Le gouvernement britannique prévoit de déposer un projet de loi pour prolonger à vie le droit de vote de ses expatriés. Les Britanniques perdent présentement ce droit après 15 ans d’absence. Les Américains conservent leur droit de vote à vie. La France permet à ses citoyens de voter, qu’ils aient habité ou non l’Hexagone.
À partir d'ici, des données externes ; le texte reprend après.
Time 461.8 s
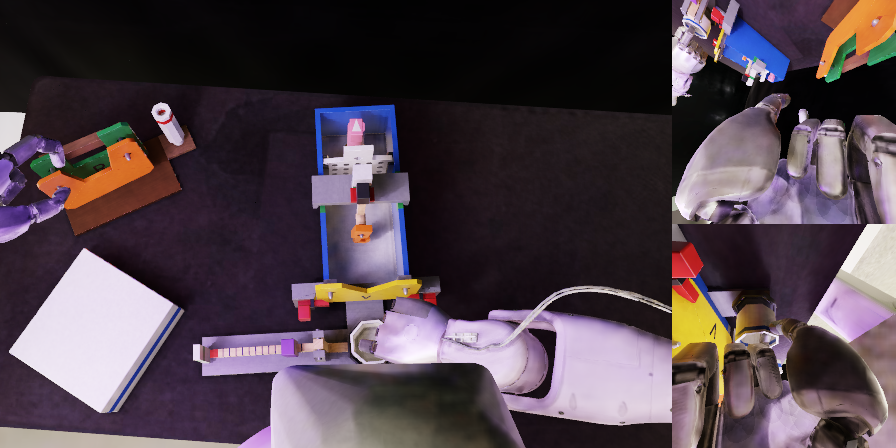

Élections Canada procédera en revanche à un nettoyage de sa liste d’électeurs, qui comptait à peu près 40 000 non-citoyens en date du dernier dénombrement en 1997.
Annulation
La réforme électorale conservatrice de 2014 avait fait grand bruit car elle modifiait la façon d’identifier les électeurs, ayant pour effet de restreindre l’accès au droit de vote. La carte d’information de l’électeur (CIE) — ce carton envoyé par la poste par Élections Canada sur lequel figurent le nom et l’adresse du résidant — n’était plus acceptée comme document d’identité. Les conservateurs plaidaient que ces cartes se retrouvaient parfois par dizaines dans les boîtes de recyclage d’édifices locatifs, accessibles à tous, y compris aux gens mal intentionnés. Élections Canada avait rejeté l’allégation, notant que la CIE était surtout utilisée par les électeurs pour établir leur adresse. Le Canada est un des rares pays à exiger qu’un électeur prouve à la fois son identité et son adresse, mais seuls 2 des 39 documents d’identification acceptés comportent ces deux éléments (dont le permis de conduire, que 15 % des électeurs ne détiennent pas). Les libéraux accepteraient à nouveau la CIE comme preuve d’identité.
Serait aussi restauré le système des répondants — ces électeurs qui certifient connaître un autre électeur dépourvu de pièces d’identité et lui permettent ainsi de voter. Les conservateurs disaient que plusieurs erreurs administratives étaient commises, ce qui ouvrait la porte à de la fraude. Les libéraux veulent permettre à un répondant de certifier l’identité d’un citoyen, mais pour seulement un électeur qui vote dans la même section de vote que lui. Un électeur ayant eu recours à un répondant ne pourrait pas à son tour répondre de quelqu’un d’autre.
Un sondage de Statistique Canada a conclu, début 2016, qu’environ 172 000 électeurs n’ont pas voté au dernier scrutin fédéral par manque de pièce d’identité.
Enfin, les libéraux annulent une autre décision conservatrice de faire passer le Commissaire aux élections sous l’autorité du Directeur des poursuites pénales plutôt que celle d’Élections Canada.
Et le mode de scrutin ?
Selon le conservateur Blake Richards, la ministre Monsef ne présente rien de plus qu’une « distraction », alors que le Comité sur la réforme électorale se prépare à déposer la semaine prochaine ses recommandations. « On ne voudrait pas que ça serve de diversion pour ne pas respecter la promesse fondamentale de changer le mode de scrutin », a renchéri Alexandre Boulerice du NPD.
« Ça prendrait quelque chose de pas mal plus substantiel pour penser qu’on va oublier qu’ils [les libéraux] ne veulent pas aller de l’avant », a commenté le bloquiste Luc Thériault. Le Bloc rejette la reconnaissance de la carte d’information de l’électeur comme preuve d’identité. Mais autrement, il appuie à première vue, comme le NPD, le projet de loi C-33.